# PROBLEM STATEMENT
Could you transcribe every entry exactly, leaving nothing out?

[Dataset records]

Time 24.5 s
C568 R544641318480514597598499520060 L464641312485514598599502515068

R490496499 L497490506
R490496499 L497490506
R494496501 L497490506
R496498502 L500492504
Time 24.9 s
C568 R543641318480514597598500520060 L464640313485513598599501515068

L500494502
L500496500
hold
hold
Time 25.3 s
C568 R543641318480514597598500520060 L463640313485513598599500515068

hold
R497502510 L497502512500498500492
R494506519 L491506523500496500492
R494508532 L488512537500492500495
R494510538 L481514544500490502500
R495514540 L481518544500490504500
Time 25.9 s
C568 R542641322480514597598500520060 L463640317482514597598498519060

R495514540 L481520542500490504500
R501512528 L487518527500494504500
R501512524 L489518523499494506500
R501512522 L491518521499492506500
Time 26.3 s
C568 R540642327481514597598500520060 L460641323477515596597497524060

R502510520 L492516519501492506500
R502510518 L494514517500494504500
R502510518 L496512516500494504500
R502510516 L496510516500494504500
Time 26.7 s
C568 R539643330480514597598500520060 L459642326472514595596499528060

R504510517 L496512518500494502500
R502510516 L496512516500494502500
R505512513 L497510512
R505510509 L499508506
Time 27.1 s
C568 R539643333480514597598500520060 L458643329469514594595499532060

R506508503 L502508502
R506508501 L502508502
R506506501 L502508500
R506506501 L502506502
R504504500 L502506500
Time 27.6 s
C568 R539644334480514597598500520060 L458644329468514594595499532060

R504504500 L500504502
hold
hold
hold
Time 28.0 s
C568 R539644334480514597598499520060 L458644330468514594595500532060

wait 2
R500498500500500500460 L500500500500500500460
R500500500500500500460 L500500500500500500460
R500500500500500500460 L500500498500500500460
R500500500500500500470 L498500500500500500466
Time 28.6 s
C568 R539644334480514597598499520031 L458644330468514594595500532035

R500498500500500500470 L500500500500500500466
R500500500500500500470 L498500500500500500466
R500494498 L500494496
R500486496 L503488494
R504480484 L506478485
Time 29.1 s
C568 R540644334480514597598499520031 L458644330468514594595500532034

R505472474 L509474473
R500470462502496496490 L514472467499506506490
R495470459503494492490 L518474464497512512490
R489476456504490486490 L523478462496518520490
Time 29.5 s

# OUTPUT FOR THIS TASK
Time 24.5 s
C568 R544641318480514597598499520060 L464641312485514598599502515068

R490496499 L497490506
R490496499 L497490506
R494496501 L497490506
R496498502 L500492504
Time 24.9 s
C568 R543641318480514597598500520060 L464640313485513598599501515068

L500494502
L500496500
hold
hold
Time 25.3 s
C568 R543641318480514597598500520060 L463640313485513598599500515068

hold
R497502510 L497502512500498500492
R494506519 L491506523500496500492
R494508532 L488512537500492500495
R494510538 L481514544500490502500
R495514540 L481518544500490504500
Time 25.9 s
C568 R542641322480514597598500520060 L463640317482514597598498519060

R495514540 L481520542500490504500
R501512528 L487518527500494504500
R501512524 L489518523499494506500
R501512522 L491518521499492506500
Time 26.3 s
C568 R540642327481514597598500520060 L460641323477515596597497524060

R502510520 L492516519501492506500
R502510518 L494514517500494504500
R502510518 L496512516500494504500
R502510516 L496510516500494504500
Time 26.7 s
C568 R539643330480514597598500520060 L459642326472514595596499528060

R504510517 L496512518500494502500
R502510516 L496512516500494502500
R505512513 L497510512
R505510509 L499508506
Time 27.1 s
C568 R539643333480514597598500520060 L458643329469514594595499532060

R506508503 L502508502
R506508501 L502508502
R506506501 L502508500
R506506501 L502506502
R504504500 L502506500
Time 27.6 s
C568 R539644334480514597598500520060 L458644329468514594595499532060

R504504500 L500504502
hold
hold
hold
Time 28.0 s
C568 R539644334480514597598499520060 L458644330468514594595500532060

wait 2
R500498500500500500460 L500500500500500500460
R500500500500500500460 L500500500500500500460
R500500500500500500460 L500500498500500500460
R500500500500500500470 L498500500500500500466
Time 28.6 s
C568 R539644334480514597598499520031 L458644330468514594595500532035

R500498500500500500470 L500500500500500500466
R500500500500500500470 L498500500500500500466
R500494498 L500494496
R500486496 L503488494
R504480484 L506478485
Time 29.1 s
C568 R540644334480514597598499520031 L458644330468514594595500532034

R505472474 L509474473
R500470462502496496490 L514472467499506506490
R495470459503494492490 L518474464497512512490
R489476456504490486490 L523478462496518520490
Time 29.5 s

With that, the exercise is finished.